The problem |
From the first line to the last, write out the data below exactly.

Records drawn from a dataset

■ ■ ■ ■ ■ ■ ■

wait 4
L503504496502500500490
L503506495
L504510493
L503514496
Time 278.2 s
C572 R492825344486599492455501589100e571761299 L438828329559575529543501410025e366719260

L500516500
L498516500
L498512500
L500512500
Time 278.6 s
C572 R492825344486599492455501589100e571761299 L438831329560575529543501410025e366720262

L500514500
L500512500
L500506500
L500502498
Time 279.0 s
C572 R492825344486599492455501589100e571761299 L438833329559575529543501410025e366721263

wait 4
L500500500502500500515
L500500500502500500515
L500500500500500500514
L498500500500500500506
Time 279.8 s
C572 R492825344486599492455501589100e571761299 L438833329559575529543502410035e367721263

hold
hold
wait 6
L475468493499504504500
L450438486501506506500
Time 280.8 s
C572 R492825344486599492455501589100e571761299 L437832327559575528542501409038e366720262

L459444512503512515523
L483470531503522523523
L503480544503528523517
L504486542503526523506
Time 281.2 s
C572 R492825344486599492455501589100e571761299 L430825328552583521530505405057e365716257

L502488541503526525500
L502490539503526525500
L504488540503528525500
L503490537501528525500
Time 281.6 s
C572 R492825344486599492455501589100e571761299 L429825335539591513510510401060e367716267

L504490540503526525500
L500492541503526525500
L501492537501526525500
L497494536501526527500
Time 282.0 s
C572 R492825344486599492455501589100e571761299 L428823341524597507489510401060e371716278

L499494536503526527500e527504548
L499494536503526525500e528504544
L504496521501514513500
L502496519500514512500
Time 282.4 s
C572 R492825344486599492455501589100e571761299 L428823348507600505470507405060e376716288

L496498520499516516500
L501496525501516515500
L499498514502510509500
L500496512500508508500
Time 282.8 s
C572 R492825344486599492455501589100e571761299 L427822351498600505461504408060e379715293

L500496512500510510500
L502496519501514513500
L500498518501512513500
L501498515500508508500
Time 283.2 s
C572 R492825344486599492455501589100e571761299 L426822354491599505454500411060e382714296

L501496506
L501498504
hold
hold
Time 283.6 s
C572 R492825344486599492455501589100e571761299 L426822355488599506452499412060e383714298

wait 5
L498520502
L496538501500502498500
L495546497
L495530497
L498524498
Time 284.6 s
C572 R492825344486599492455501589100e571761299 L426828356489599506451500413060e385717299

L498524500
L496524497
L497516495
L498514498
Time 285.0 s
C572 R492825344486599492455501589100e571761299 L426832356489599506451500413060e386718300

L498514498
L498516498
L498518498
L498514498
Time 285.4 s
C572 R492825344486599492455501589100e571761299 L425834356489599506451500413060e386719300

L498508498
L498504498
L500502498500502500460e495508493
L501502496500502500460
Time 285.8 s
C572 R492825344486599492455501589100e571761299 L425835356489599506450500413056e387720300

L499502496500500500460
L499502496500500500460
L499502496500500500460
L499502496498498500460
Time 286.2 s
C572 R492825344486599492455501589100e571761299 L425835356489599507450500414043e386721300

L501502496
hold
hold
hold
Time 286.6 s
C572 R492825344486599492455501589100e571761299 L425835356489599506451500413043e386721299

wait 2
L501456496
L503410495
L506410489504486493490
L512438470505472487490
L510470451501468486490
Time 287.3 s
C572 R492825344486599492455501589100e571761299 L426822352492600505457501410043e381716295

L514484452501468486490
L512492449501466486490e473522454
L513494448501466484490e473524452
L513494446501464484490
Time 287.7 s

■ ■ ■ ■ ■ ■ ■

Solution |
wait 4
L503504496502500500490
L503506495
L504510493
L503514496
Time 278.2 s
C572 R492825344486599492455501589100e571761299 L438828329559575529543501410025e366719260

L500516500
L498516500
L498512500
L500512500
Time 278.6 s
C572 R492825344486599492455501589100e571761299 L438831329560575529543501410025e366720262

L500514500
L500512500
L500506500
L500502498
Time 279.0 s
C572 R492825344486599492455501589100e571761299 L438833329559575529543501410025e366721263

wait 4
L500500500502500500515
L500500500502500500515
L500500500500500500514
L498500500500500500506
Time 279.8 s
C572 R492825344486599492455501589100e571761299 L438833329559575529543502410035e367721263

hold
hold
wait 6
L475468493499504504500
L450438486501506506500
Time 280.8 s
C572 R492825344486599492455501589100e571761299 L437832327559575528542501409038e366720262

L459444512503512515523
L483470531503522523523
L503480544503528523517
L504486542503526523506
Time 281.2 s
C572 R492825344486599492455501589100e571761299 L430825328552583521530505405057e365716257

L502488541503526525500
L502490539503526525500
L504488540503528525500
L503490537501528525500
Time 281.6 s
C572 R492825344486599492455501589100e571761299 L429825335539591513510510401060e367716267

L504490540503526525500
L500492541503526525500
L501492537501526525500
L497494536501526527500
Time 282.0 s
C572 R492825344486599492455501589100e571761299 L428823341524597507489510401060e371716278

L499494536503526527500e527504548
L499494536503526525500e528504544
L504496521501514513500
L502496519500514512500
Time 282.4 s
C572 R492825344486599492455501589100e571761299 L428823348507600505470507405060e376716288

L496498520499516516500
L501496525501516515500
L499498514502510509500
L500496512500508508500
Time 282.8 s
C572 R492825344486599492455501589100e571761299 L427822351498600505461504408060e379715293

L500496512500510510500
L502496519501514513500
L500498518501512513500
L501498515500508508500
Time 283.2 s
C572 R492825344486599492455501589100e571761299 L426822354491599505454500411060e382714296

L501496506
L501498504
hold
hold
Time 283.6 s
C572 R492825344486599492455501589100e571761299 L426822355488599506452499412060e383714298

wait 5
L498520502
L496538501500502498500
L495546497
L495530497
L498524498
Time 284.6 s
C572 R492825344486599492455501589100e571761299 L426828356489599506451500413060e385717299

L498524500
L496524497
L497516495
L498514498
Time 285.0 s
C572 R492825344486599492455501589100e571761299 L426832356489599506451500413060e386718300

L498514498
L498516498
L498518498
L498514498
Time 285.4 s
C572 R492825344486599492455501589100e571761299 L425834356489599506451500413060e386719300

L498508498
L498504498
L500502498500502500460e495508493
L501502496500502500460
Time 285.8 s
C572 R492825344486599492455501589100e571761299 L425835356489599506450500413056e387720300

L499502496500500500460
L499502496500500500460
L499502496500500500460
L499502496498498500460
Time 286.2 s
C572 R492825344486599492455501589100e571761299 L425835356489599507450500414043e386721300

L501502496
hold
hold
hold
Time 286.6 s
C572 R492825344486599492455501589100e571761299 L425835356489599506451500413043e386721299

wait 2
L501456496
L503410495
L506410489504486493490
L512438470505472487490
L510470451501468486490
Time 287.3 s
C572 R492825344486599492455501589100e571761299 L426822352492600505457501410043e381716295

L514484452501468486490
L512492449501466486490e473522454
L513494448501466484490e473524452
L513494446501464484490
Time 287.7 s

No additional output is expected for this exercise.